If there are errors that occur during ingestion and the end_stream_on_error attribute is set to False,
the data ingestion stream will skip over them and errors instead will be produced asynchronously and become
available in the UI application in the errors page. If end_stream_on_error is set to True, then the
data ingestion stream will be terminated if an error is encountered during ingestion.
These are some things to look out for when using this method instead of try_create_ingestion_request:
- Values in channel_values must appear in the same order its corresponding channel appears in the flow config
associated with the flow_name.
- The length of channel_values is expected to match the length of the channel configs list of the flow config
associated with flow_name. sift_py.ingestion.channel.empty_value() may be used if you require empty values.

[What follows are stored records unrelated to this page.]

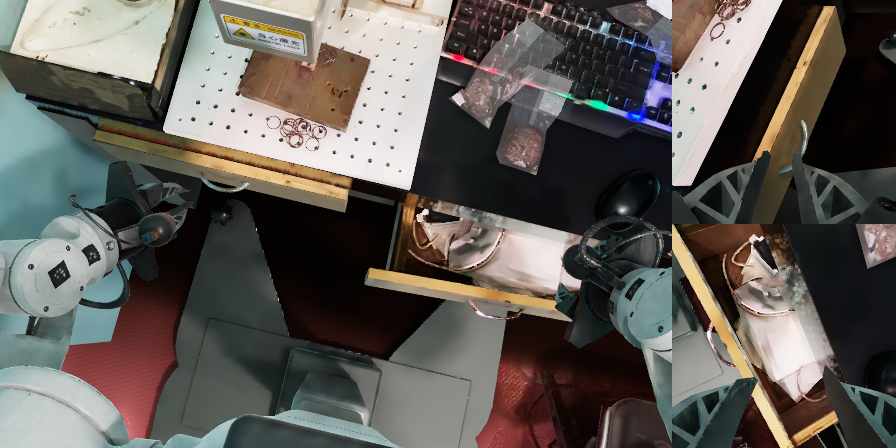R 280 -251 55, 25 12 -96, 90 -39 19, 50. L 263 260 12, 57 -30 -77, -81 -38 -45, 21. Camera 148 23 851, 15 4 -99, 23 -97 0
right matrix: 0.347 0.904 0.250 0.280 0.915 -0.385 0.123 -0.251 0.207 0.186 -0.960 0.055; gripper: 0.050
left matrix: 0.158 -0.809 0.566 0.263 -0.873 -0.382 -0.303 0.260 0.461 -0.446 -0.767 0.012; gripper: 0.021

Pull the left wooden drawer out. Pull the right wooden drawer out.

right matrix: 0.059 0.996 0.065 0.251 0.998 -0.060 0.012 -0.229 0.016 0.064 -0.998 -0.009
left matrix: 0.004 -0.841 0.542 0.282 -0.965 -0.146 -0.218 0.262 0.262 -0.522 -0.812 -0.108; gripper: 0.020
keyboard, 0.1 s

- The timestamp must be in UTC.
detach_run
¶
Detach run from this period of ingestion. Subsequent data ingested won't be associated with the run being detached.
ingest
¶
This method performs the actual data ingestion given a list of data ingestion requests.
ingest_flows
¶
ingest_flows(*flows: FlowOrderedChannelValues)
Combines the requests creation step and ingestion into a single call.

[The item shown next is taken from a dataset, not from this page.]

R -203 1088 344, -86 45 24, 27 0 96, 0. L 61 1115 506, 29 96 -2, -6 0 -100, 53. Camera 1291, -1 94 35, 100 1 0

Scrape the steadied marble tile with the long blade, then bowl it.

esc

See create_ingestion_request for information about how client-side validations are handled.
try_create_flow
¶
try_create_flow(*flow_config: FlowConfig)
Tries to create a new flow at runtime. Will raise an IngestionValidationError if there already exists
a flow with the name of the flow_config argument.

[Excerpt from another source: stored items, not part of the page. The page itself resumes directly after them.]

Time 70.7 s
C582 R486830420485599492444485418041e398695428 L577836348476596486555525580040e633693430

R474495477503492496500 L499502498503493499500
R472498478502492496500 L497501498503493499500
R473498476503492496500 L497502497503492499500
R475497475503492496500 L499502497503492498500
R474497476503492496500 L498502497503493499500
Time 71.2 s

try_create_ingestion_request
¶
try_create_ingestion_request(
flow_name: str,
timestamp: datetime,
channel_values: Union[
List[ChannelValue],
List[IngestWithConfigDataChannelValue],
],
) -> IngestWithConfigDataStreamRequest
Creates an IngestWithConfigDataStreamRequest, i.e. a flow, given a flow_name and a
list of ChannelValue objects. Channels that appear in the flow config but not in the
channel_values will be assigned an empty value.
This function will perform validation checks to ensure that the values provided in the dictionary; this includes: - Making sure the flow exists - Making sure that the there are no unexpected channels provided for the given flow - Making sure the channel value is the expected type - Making sure that the timestamp is in UTC
If any of the above validations fail then a IngestionValidationError will be raised.
If for performance reasons you'd prefer to skip the validation checks, or perhaps you did the
validations on your own, prefer to use create_ingestion_request. Any errors that occur during
ingestion will be handled by the Sift API.